How to stop cancer patients wasting away


The terrible tissue wasting that often accompanies late-stage cancer is a separate, treatable condition, Melbourne researchers suggest. Viviane Richter reports.


Could a protein that growing tumours (green) release to stimulate new blood vessel (red) growth also cause the tissue wasting condition known as cachexia? – PASIEKA / getty images

Cancer patients often fade away, their own body consumed by the voracious demands of their growing tumour. At least that’s what we'd always thought. But a new finding suggests that’s not necessarily the case. Researchers at Melbourne’s La Trobe University found that while cancers aren’t always treatable, the accompanying tissue wasting may be.

Their work, published in Cell in September, could leave patients stronger to continue their fight and prolong their lives.

Amelia Johnston, Nick Hoogenraad and their team stumbled upon a treatment that halts wasting of muscle and fat tissue – known as cachexia – in mice with tumours. “I always believed cachexia was the tumour feeding off the individual," says Hoogenraad. “But it’s not that at all.”

Doctors try to fight cachexia by feeding the patient up, but this

approach rarely works.

Cachexia affects up to 80% of cancer patients. It is estimated to cause one in four cancer deaths, primarily when their diaphragm muscle becomes so wasted and weak they can no longer breathe. Doctors try to fight cachexia by feeding the patient up, but this approach rarely works.

Johnston and Hoogenraad did not set out to treat cachexia.

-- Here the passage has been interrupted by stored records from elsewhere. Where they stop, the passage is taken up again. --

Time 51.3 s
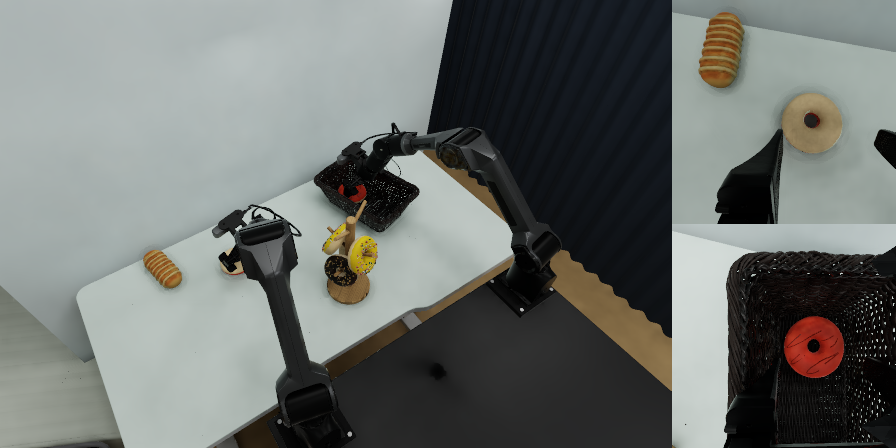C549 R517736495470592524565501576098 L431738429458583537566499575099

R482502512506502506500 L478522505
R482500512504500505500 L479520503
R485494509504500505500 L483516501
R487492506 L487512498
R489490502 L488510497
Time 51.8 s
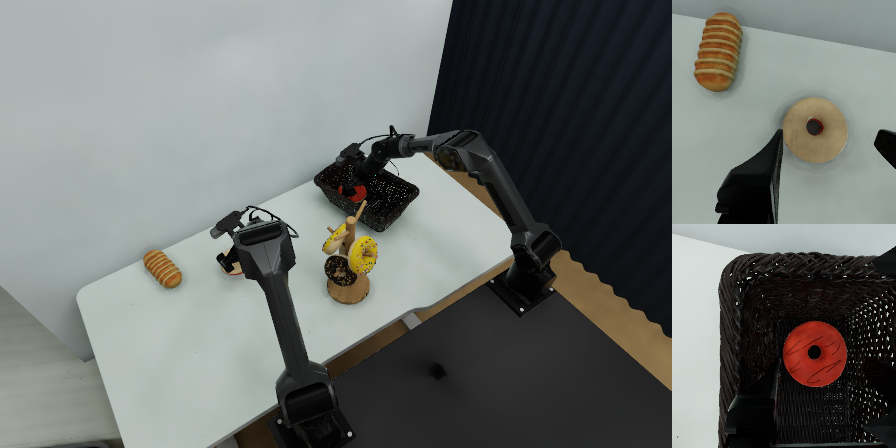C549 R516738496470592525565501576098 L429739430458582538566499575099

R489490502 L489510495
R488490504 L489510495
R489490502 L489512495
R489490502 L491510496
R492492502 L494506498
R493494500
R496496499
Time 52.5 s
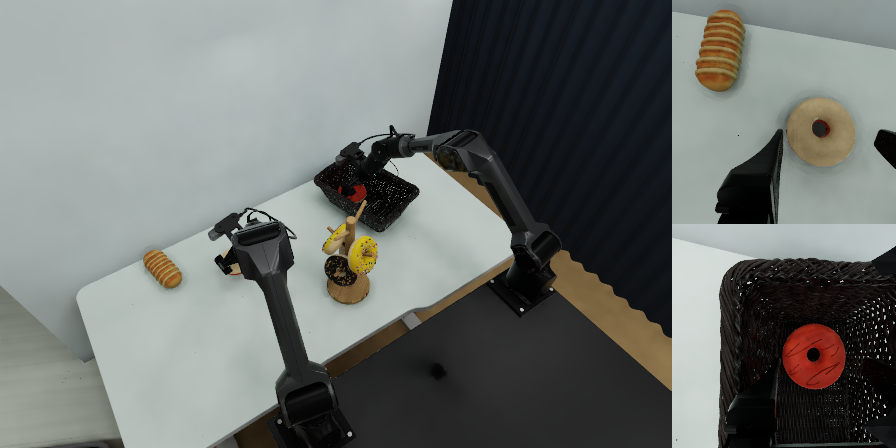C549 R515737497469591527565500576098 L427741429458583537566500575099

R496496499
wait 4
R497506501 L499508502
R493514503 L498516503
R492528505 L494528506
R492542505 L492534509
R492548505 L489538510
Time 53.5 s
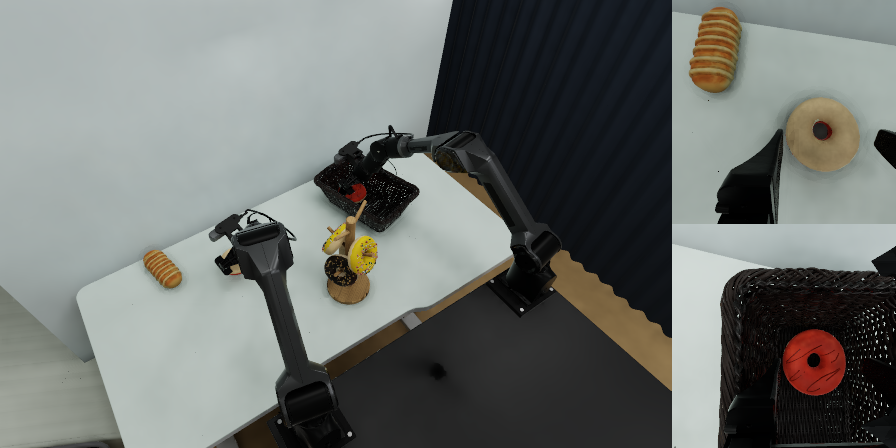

They were investigating an idea first proposed by Harvard pathologist Harold Dvorak in 1986: that “tumours are wounds that do not heal.” Dvorak noticed how a tumour would hijack the body’s wound-healing response and create its own blood supply, allowing it to grow and spread aggressively.

Hoping to tamp down that aggressive growth, Hoogenraad was studying a protein called Fn14. The protein is normally produced by cells around an injury, but is also produced by cancer cells. Perhaps by turning off Fn14, the tumour’s aggressive growth could be stymied?

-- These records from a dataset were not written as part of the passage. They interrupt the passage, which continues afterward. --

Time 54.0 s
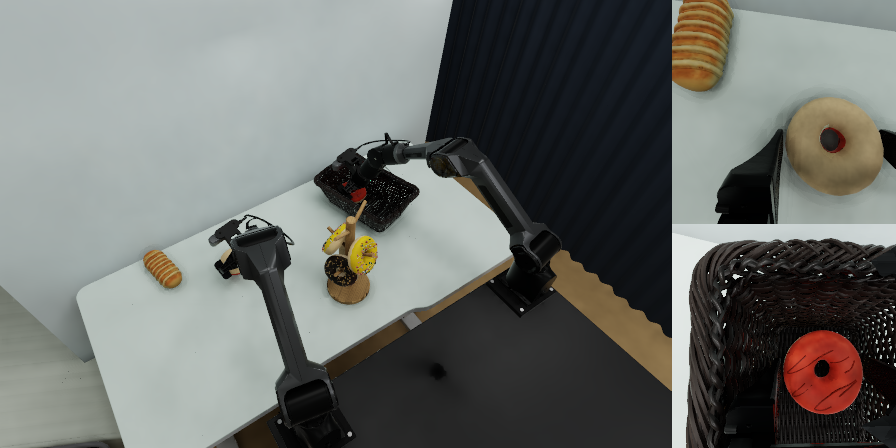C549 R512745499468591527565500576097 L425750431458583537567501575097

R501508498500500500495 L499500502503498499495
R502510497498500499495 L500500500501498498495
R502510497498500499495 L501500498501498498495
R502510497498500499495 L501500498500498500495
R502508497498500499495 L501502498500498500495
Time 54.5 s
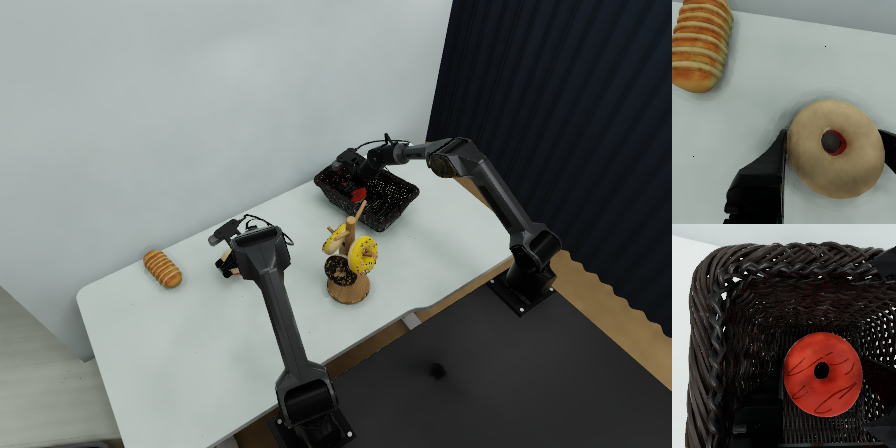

When Hoogenraad’s team implanted mice with cancer cells genetically engineered to lack the Fn14 protein, the tumours grew almost as aggressively as a regular tumour. Yet the mice remained bafflingly fit, strong and healthy.

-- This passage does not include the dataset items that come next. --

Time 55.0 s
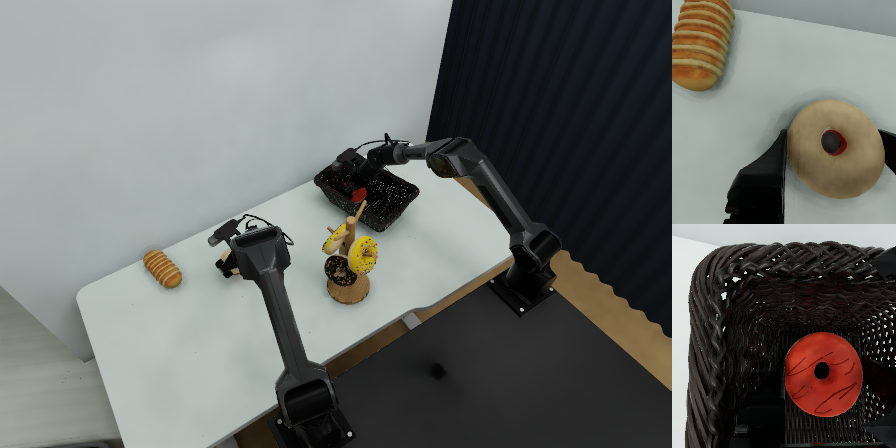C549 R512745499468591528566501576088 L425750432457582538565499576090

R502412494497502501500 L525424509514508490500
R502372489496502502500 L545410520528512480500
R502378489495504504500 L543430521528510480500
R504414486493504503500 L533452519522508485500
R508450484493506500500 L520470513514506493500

This adult male cachexia patient has suffered extreme muscle and fat loss. – Science Photo Library / Getty Images

“We scratched our head and thought, ‘What the hell have we done?’” Hoogenraad says. Then they realised they had switched off the cachexia.

The team moved quickly, making antibodies that block Fn14. A mouse with a normal, Fn14-producing tumour will start to lose weight and sicken within eight days. But when mice with Fn14-expressing tumours were injected with the antibody, the weight loss never materialised.

“These things were jumping out of their cages, they were so healthy!” says Hoogenraad. The treated mice were still in robust health at the end of the 27-day experiment, despite their growing tumour. But the mice without the antibodies became so sick and emaciated they had to be euthanised after three weeks.

Patsie Polly, a cancer cachexia researcher at the University of New South Wales, says the treatment shows promise. “They not only reversed the loss of tissue mass, but enhanced survival rates – this was really cool to see,” she says.

The team doesn’t yet know what signals Fn14 sends out to trigger tissue wasting. They speculate one of these signals could be myostatin – a growth factor that tells muscle cells to stop dividing.

But if Fn14-targeting antibodies also work in humans, cancer patients could receive treatment for longer and have better chances of fighting their cancer. At the least, they might stay fit and strong for a greater time.

Johnston and Hoogenraad have teamed up with scientists at the Olivia Newton-John Cancer Centre in Melbourne to make human equivalents of the mouse antibodies ready for human trials. Hoogenraad envisions that one day cancer patients may receive a fortnightly shot of antibodies to keep cachexia at bay. He estimates it will be six to eight years before the treatment is available to doctors.

And Hoogenraad thinks the possibilities might not end with cancer. Cachexia is also associated with HIV and tuberculosis. He wonders whether his antibodies to Fn14 could be used to also treat these conditions too. “It could be bigger than we know,” he says.